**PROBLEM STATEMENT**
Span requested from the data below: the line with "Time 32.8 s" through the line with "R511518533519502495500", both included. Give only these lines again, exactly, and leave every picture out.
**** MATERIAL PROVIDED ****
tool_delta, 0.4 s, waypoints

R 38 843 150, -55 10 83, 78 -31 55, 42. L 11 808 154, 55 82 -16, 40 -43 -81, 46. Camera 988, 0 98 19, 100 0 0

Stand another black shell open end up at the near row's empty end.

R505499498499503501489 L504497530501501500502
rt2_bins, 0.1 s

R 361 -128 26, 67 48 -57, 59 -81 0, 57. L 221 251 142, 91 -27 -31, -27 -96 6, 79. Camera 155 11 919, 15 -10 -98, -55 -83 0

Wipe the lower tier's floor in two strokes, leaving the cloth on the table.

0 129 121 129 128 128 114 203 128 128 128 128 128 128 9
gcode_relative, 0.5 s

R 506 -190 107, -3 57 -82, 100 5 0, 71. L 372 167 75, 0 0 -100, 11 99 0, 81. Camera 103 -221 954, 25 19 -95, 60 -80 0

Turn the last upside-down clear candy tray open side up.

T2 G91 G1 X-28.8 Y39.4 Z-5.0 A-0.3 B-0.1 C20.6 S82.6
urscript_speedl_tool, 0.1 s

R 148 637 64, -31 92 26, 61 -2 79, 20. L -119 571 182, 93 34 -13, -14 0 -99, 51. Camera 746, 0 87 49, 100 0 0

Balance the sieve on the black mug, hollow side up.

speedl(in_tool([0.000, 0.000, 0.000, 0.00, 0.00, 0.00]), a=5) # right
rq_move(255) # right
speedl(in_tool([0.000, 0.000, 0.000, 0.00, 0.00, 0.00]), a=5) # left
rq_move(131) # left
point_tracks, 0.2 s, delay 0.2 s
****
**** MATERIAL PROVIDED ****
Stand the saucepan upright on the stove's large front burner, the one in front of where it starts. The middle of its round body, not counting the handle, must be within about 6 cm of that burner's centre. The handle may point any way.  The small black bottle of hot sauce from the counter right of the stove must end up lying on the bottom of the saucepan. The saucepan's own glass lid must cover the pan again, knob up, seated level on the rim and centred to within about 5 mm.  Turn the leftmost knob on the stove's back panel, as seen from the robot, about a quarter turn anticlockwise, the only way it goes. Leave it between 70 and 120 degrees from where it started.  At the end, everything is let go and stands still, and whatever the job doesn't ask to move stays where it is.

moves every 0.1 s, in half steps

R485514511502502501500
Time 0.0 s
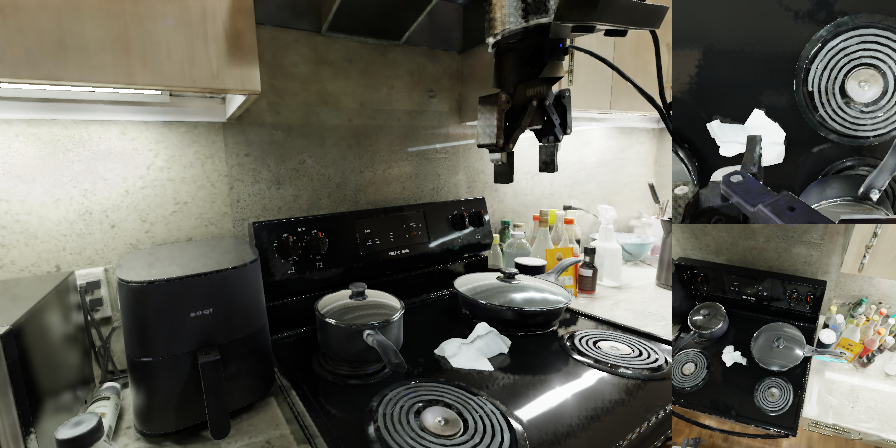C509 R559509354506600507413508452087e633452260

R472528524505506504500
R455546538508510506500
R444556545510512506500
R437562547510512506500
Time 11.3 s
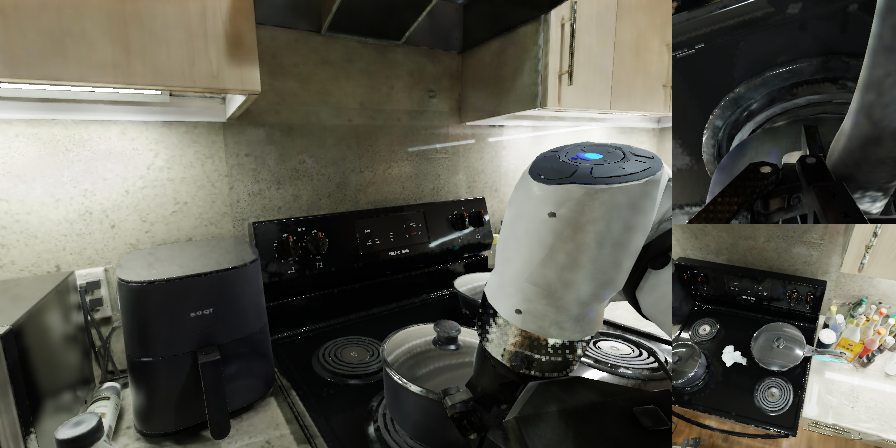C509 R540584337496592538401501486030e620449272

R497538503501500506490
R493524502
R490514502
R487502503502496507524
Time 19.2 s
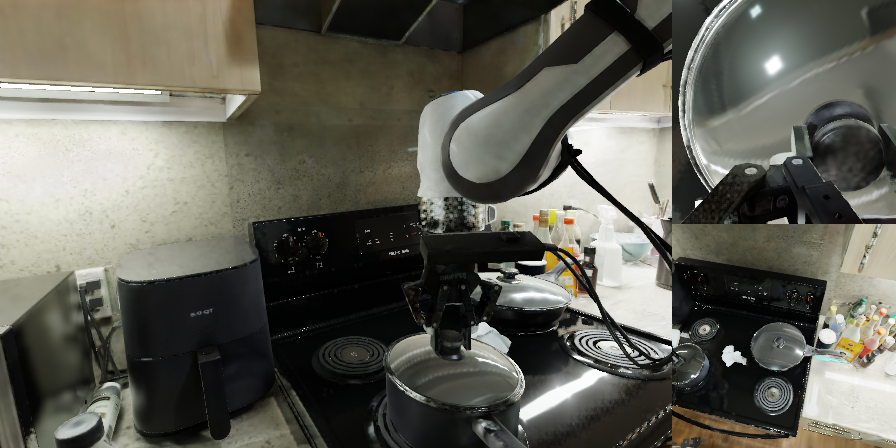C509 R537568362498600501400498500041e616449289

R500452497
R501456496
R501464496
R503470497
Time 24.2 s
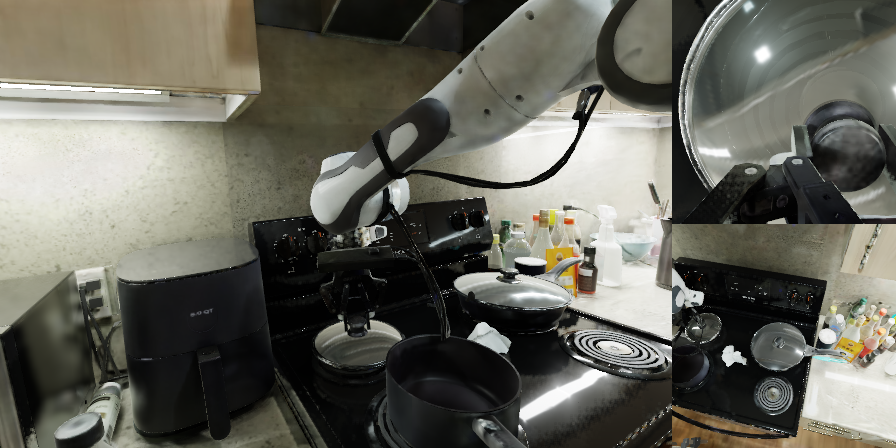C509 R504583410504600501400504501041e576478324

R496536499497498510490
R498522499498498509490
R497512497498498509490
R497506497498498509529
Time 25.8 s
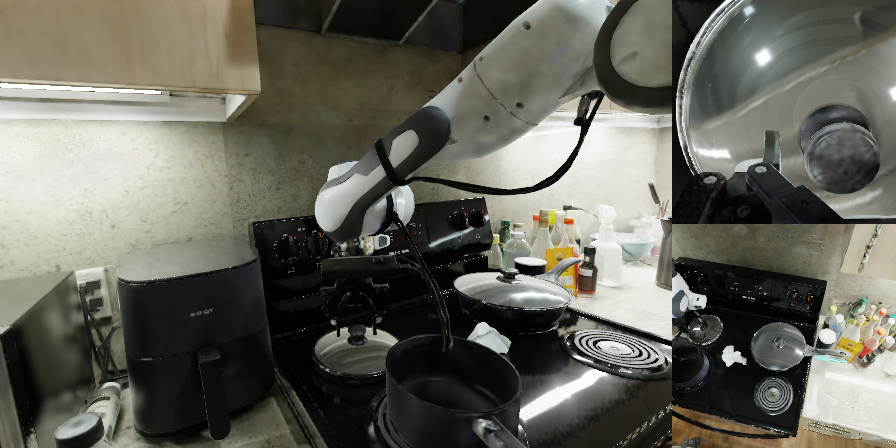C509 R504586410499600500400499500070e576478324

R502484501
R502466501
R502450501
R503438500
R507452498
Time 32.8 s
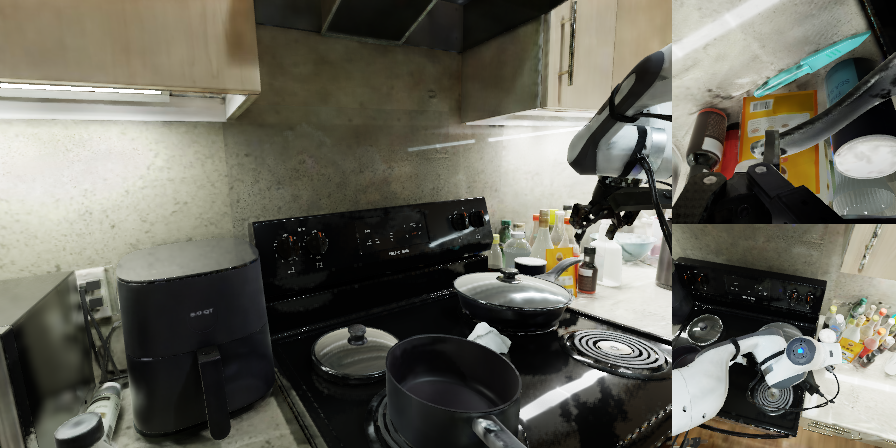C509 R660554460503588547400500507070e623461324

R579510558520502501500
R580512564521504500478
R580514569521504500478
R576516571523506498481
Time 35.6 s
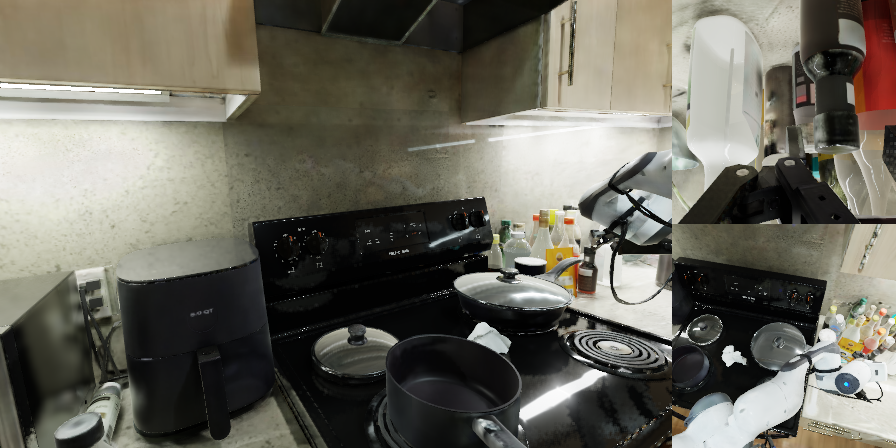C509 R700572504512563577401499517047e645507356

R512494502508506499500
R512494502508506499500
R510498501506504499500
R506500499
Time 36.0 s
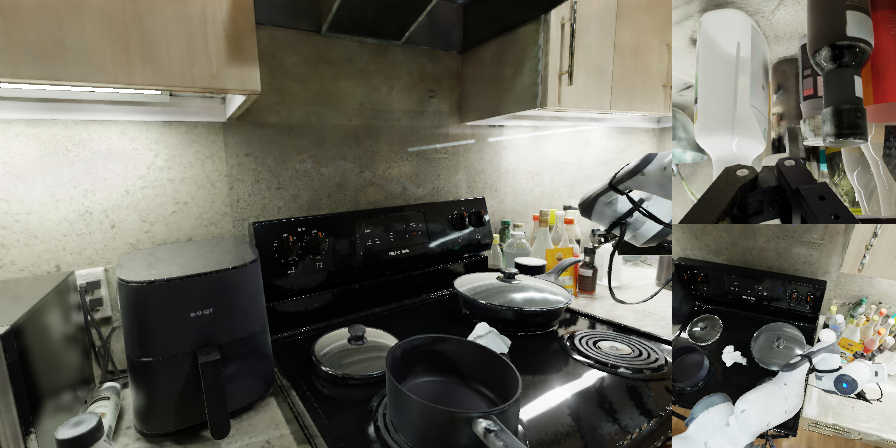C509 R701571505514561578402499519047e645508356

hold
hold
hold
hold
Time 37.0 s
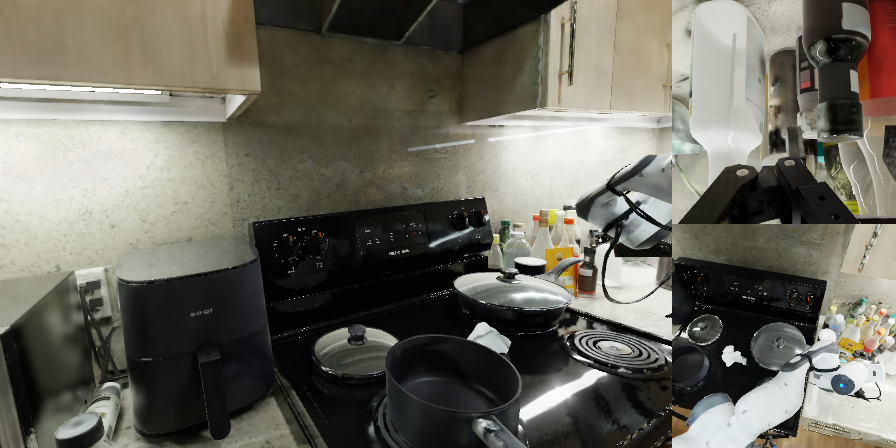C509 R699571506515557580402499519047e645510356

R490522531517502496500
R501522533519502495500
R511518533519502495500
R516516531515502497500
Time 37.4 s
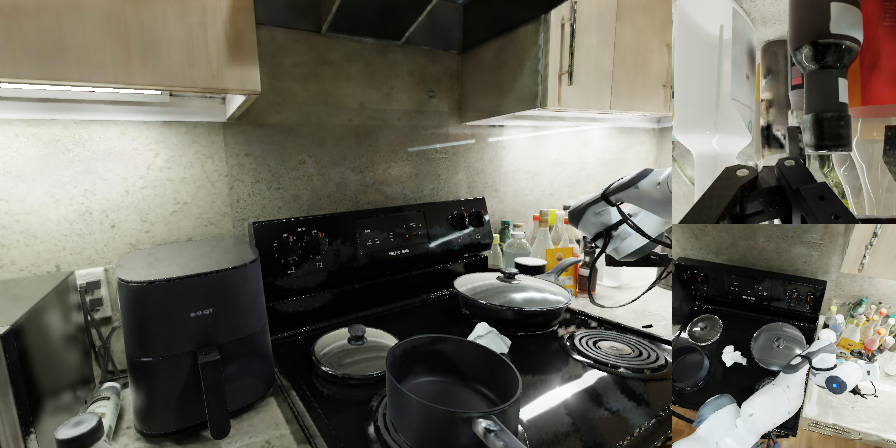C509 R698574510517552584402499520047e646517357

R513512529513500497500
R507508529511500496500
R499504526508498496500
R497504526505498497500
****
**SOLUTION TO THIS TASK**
Time 32.8 s
C509 R660554460503588547400500507070e623461324

R579510558520502501500
R580512564521504500478
R580514569521504500478
R576516571523506498481
Time 35.6 s
C509 R700572504512563577401499517047e645507356

R512494502508506499500
R512494502508506499500
R510498501506504499500
R506500499
Time 36.0 s
C509 R701571505514561578402499519047e645508356

hold
hold
hold
hold
Time 37.0 s
C509 R699571506515557580402499519047e645510356

R490522531517502496500
R501522533519502495500
R511518533519502495500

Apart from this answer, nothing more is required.